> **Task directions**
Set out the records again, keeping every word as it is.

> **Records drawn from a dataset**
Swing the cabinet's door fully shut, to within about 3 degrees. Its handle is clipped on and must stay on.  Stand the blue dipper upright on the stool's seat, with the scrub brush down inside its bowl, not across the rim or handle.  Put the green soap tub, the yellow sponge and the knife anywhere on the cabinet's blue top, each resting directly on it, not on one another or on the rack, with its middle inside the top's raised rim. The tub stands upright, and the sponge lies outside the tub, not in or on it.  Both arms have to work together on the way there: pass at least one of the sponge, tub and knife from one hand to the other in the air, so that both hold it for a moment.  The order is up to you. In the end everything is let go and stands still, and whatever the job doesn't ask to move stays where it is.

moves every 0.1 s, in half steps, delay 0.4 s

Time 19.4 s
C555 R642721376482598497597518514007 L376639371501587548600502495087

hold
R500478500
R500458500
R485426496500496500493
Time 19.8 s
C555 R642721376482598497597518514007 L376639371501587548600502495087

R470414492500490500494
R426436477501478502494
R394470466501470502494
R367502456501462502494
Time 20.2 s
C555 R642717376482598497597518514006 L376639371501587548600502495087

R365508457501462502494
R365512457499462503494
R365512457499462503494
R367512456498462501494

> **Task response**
Swing the cabinet's door fully shut, to within about 3 degrees. Its handle is clipped on and must stay on.  Stand the blue dipper upright on the stool's seat, with the scrub brush down inside its bowl, not across the rim or handle.  Put the green soap tub, the yellow sponge and the knife anywhere on the cabinet's blue top, each resting directly on it, not on one another or on the rack, with its middle inside the top's raised rim. The tub stands upright, and the sponge lies outside the tub, not in or on it.  Both arms have to work together on the way there: pass at least one of the sponge, tub and knife from one hand to the other in the air, so that both hold it for a moment.  The order is up to you. In the end everything is let go and stands still, and whatever the job doesn't ask to move stays where it is.

moves every 0.1 s, in half steps, delay 0.4 s

Time 19.4 s
C555 R642721376482598497597518514007 L376639371501587548600502495087

hold
R500478500
R500458500
R485426496500496500493
Time 19.8 s
C555 R642721376482598497597518514007 L376639371501587548600502495087

R470414492500490500494
R426436477501478502494
R394470466501470502494
R367502456501462502494
Time 20.2 s
C555 R642717376482598497597518514006 L376639371501587548600502495087

R365508457501462502494
R365512457499462503494
R365512457499462503494
R367512456498462501494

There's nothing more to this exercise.